When Doc Brown first introduces his souped-up DeLorean in the movie "Back to the Future," he tells Marty McFly, "The way I see it, if you're going to build a time machine with a car, why not do it with some style?"
On this week's episode of CNBC's "Jay Leno's Garage," host Jay Leno gets a sense of that style as he rides around in an exact replica of Brown's DeLorean alongside film enthusiast Chris Hardwick, the host of NBC's "The Wall" and ABC's "Talking Dead." The replica is equipped with all the makings of the original DIY Time Machine, as Hardwick calls it, including the keypad time controls and flux capacitor.
"What does a flux capacitor do?" asks Leno, smiling as his guest fumbles for an answer.
But despite being one of the most famous cars in movie history, Leno says the adapted 1981 DeLorean DMC 12 is not without its flaws.
It's made of stainless steel, for one, which is difficult to fix once it's dented, Leno notes. The car's gull-wing doors, though fashionable, are known to get stuck. That was once an issue for the late talk-show host Johnny Carson, an early investor in the company, when his DeLorean's battery died on the freeway. As Leno tells the story, the doors wouldn't open and Carson had to call for help so he could get out.

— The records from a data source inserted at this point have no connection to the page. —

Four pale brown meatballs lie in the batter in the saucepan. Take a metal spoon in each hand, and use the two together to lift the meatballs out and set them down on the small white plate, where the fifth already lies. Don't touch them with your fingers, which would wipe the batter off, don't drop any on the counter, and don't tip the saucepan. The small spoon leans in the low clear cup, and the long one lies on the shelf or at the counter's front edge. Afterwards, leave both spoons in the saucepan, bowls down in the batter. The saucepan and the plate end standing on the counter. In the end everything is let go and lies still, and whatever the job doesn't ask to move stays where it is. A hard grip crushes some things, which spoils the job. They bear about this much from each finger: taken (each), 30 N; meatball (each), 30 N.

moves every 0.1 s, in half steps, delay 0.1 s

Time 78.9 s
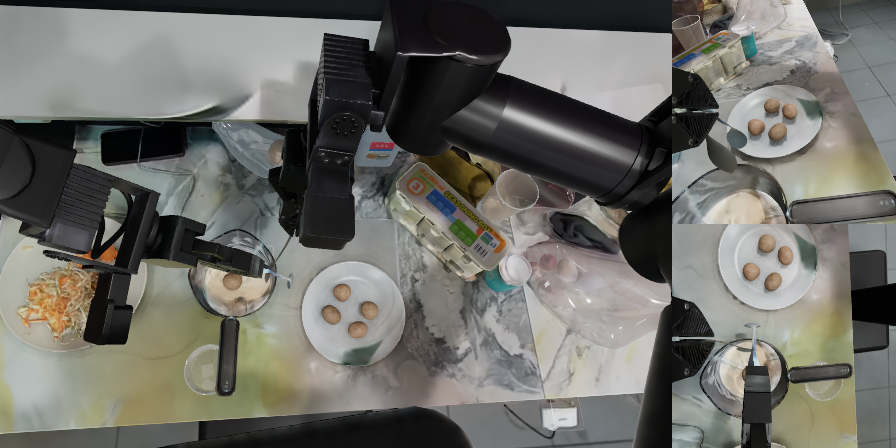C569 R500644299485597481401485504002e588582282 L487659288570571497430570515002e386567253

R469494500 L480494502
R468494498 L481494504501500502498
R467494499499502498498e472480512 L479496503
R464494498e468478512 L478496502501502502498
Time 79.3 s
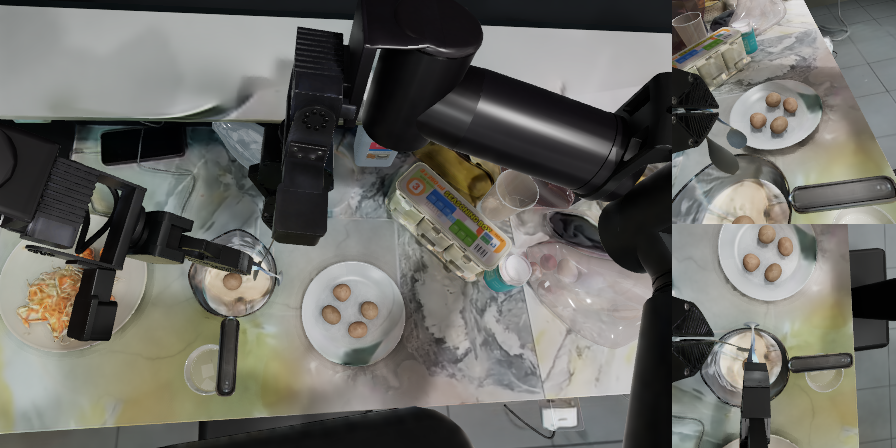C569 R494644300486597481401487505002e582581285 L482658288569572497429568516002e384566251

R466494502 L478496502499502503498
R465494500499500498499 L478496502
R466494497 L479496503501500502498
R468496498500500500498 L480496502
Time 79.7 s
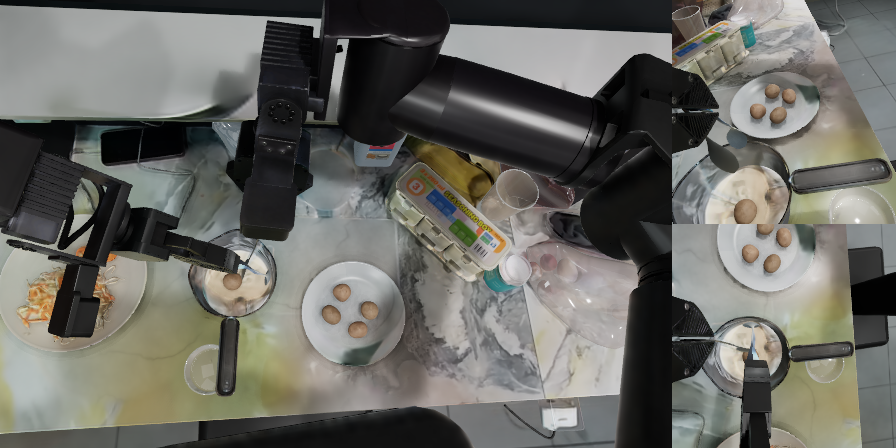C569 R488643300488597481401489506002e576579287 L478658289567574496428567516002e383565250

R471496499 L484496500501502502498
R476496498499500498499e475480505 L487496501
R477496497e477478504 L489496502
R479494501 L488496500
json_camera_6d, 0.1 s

The company has also had some issues. Its founder, John DeLorean, had numerous run ins with the law.
But the car's real drawback, the two comedians discover once they get behind the wheel, is the ride itself. "It drives like s---," Hardwick says. "There's no power steering. Everything in here rattles."
Hardwick, who's also the host of "The Nerdist Podcast," admits that he's too excited to care, though. He dragged his parents to the theater three times to see "Back to the Future" when it came out.

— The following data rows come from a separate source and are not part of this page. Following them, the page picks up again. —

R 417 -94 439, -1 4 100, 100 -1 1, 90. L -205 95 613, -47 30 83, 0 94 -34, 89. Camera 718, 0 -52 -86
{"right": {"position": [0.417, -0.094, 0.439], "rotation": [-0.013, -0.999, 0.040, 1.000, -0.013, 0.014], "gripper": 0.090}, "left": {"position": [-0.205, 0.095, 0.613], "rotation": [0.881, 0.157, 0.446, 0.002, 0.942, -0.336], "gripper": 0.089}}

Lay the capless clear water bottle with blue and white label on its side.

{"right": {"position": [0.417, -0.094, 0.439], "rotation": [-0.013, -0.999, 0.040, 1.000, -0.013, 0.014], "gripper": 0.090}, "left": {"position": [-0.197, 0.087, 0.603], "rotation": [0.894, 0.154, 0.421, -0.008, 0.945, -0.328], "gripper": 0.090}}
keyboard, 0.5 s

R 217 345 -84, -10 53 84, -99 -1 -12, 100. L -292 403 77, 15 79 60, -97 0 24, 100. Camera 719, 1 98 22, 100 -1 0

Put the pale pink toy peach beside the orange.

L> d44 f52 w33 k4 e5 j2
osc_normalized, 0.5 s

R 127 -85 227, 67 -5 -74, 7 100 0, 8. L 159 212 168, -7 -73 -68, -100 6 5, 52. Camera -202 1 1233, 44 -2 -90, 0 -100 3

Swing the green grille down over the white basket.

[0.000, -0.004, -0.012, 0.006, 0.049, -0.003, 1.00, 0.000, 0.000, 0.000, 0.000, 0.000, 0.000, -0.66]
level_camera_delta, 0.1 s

"It teaches you very important lessons," Hardwick jokes. For example, "always meet an old man in a mall parking lot at 1 a.m. when he asks you to bring a video camera."
Leno, on the other hand, who only watched the movie for the first time the night before they filmed this episode, says his main takeaway from the movie was surprise at all the product placement for Pepsi. Even he can't deny the blockbuster's role in redeeming the DeLorean brand, though.
"This movie was the savior of this car," he says. The replica featured in the episode is now valued at $750,000.
CNBC's "Jay Leno's Garage" airs Thursdays at 10 p.m. ET.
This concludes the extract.